Thursday, October 23, 2014



So here I am. Just a few weeks away from staring my career as a medical social worker. Sometimes life surprises us. I still remember when I was sitting in the parking lot of Cal state san bernardino chatting with Loma Linda University about their master of Social Work program. I thought I wanted to be a therapist and I ended up falling in love with medical social work.

Above all, all I want is Gods will. But what is that?

I want to live out Isaiah 61
I want to help my husband.
I want to be the best mommy I can be.
I want to give comfort to those who mourn.
I want to offer hope to the hopeless
I want to help single who have gone through extreme challenges with bad relationships.
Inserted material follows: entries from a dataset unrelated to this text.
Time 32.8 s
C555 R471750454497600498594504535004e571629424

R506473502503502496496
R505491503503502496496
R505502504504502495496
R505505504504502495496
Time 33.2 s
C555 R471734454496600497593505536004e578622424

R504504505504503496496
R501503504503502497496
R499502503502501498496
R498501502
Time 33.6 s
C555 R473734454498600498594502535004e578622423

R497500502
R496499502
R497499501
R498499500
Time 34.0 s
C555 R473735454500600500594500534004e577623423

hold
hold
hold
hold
Those who have been/are being abused.
I want to help the poor single mommy who feels isolated and alone.
I want to help marriages.
I want to help children.

I don't want to get caught up in any of those things being more important than the other because there is really only ONE important thing, that is bringing God glory.
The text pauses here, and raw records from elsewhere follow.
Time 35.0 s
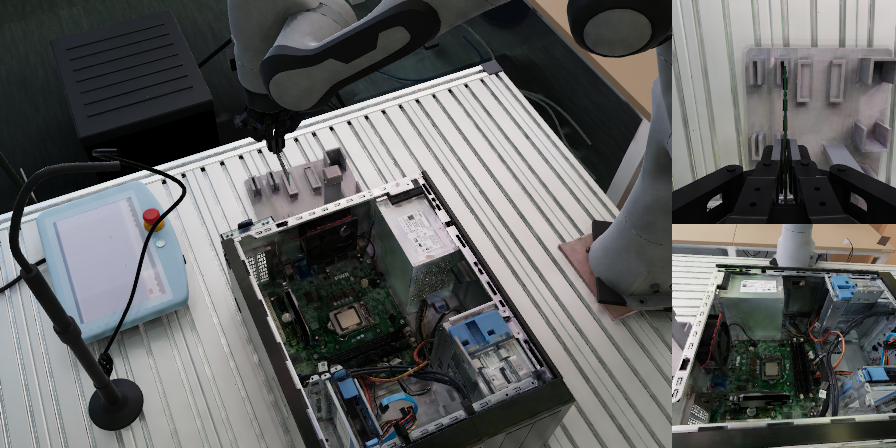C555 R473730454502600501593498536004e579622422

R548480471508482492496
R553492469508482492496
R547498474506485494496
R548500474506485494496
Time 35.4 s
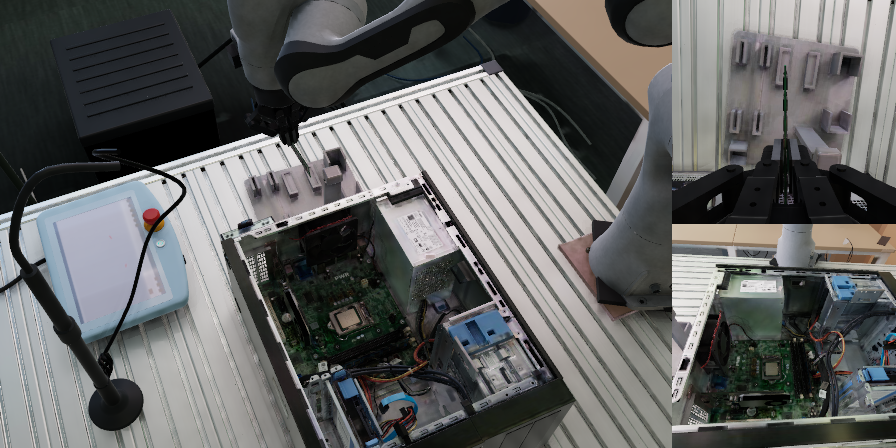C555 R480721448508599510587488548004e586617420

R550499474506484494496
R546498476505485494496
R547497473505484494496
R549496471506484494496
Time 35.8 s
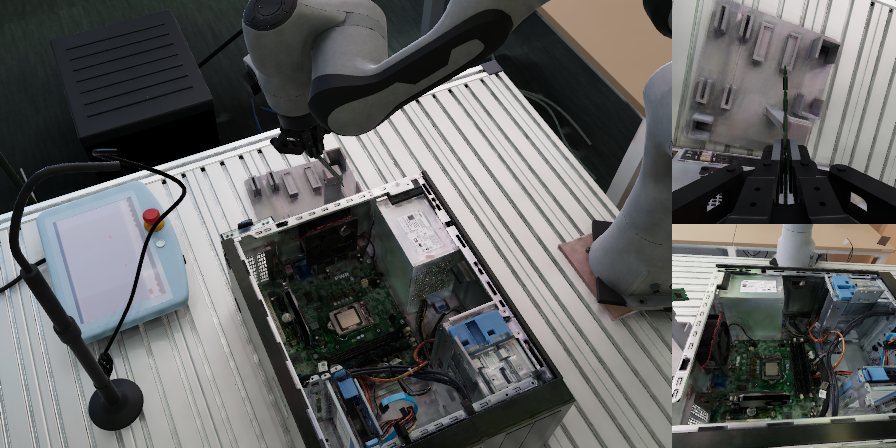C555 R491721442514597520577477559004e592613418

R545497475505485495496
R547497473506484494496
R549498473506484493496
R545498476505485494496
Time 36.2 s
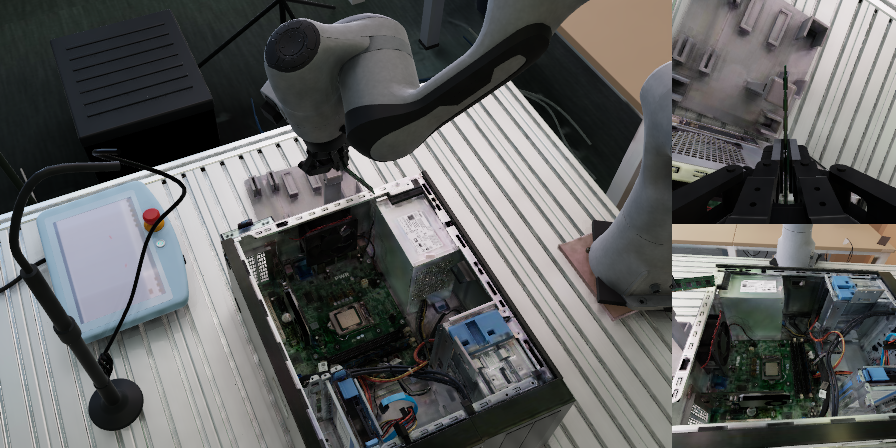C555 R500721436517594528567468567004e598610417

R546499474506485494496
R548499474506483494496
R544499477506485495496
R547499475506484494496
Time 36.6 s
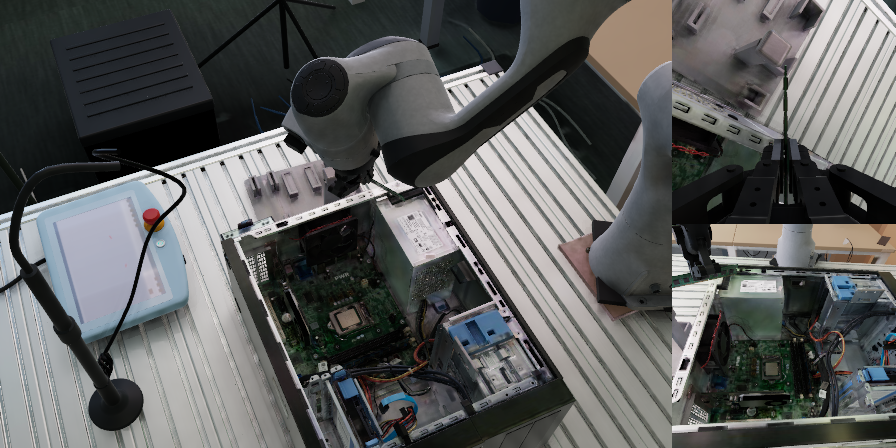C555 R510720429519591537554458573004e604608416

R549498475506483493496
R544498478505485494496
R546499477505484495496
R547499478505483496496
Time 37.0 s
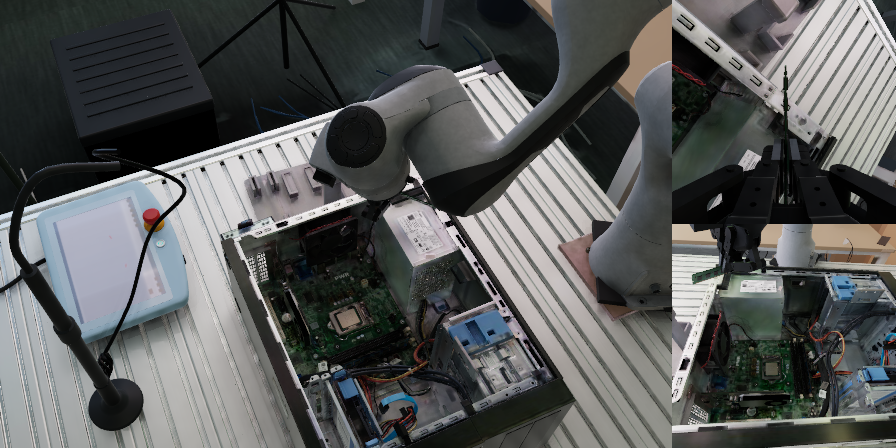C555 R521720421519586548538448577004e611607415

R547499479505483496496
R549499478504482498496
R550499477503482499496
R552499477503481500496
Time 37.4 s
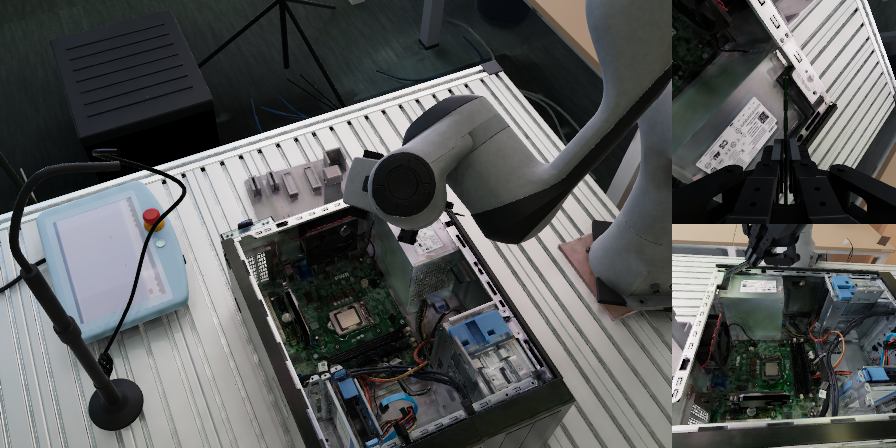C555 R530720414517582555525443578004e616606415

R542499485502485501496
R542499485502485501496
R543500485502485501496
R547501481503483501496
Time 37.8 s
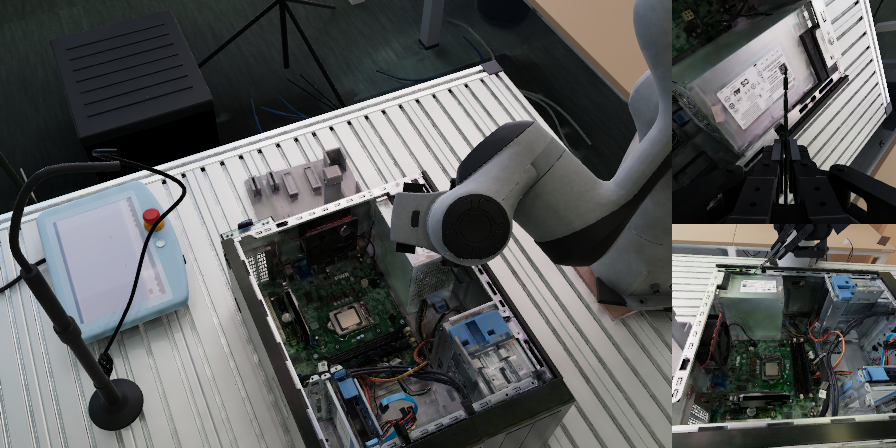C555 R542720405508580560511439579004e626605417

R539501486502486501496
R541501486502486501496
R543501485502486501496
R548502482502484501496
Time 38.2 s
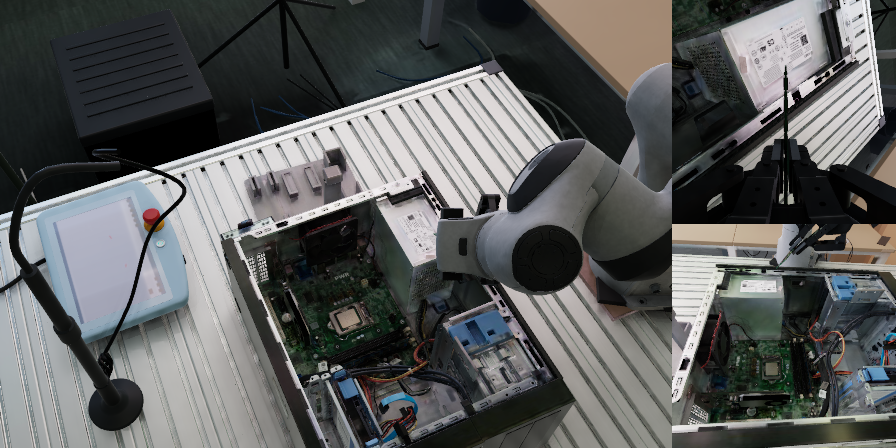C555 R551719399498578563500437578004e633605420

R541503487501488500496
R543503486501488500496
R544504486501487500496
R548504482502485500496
That's all that matters in the end. So that's all I want right now. And because I am not God I will proclaim a prayer of availability to Him each and every day and see what adventure He has in store for us.

For now that means my husband is back in school. My oldest daughter is a senior. My younger daughter is an 8th grader. My son is in pre-k and I am working a couple days a week at the hospital and serving with my husband 2 sundays a month in children's ministry.

Life is a vapor. I don't want the american dream. I want Gods reality.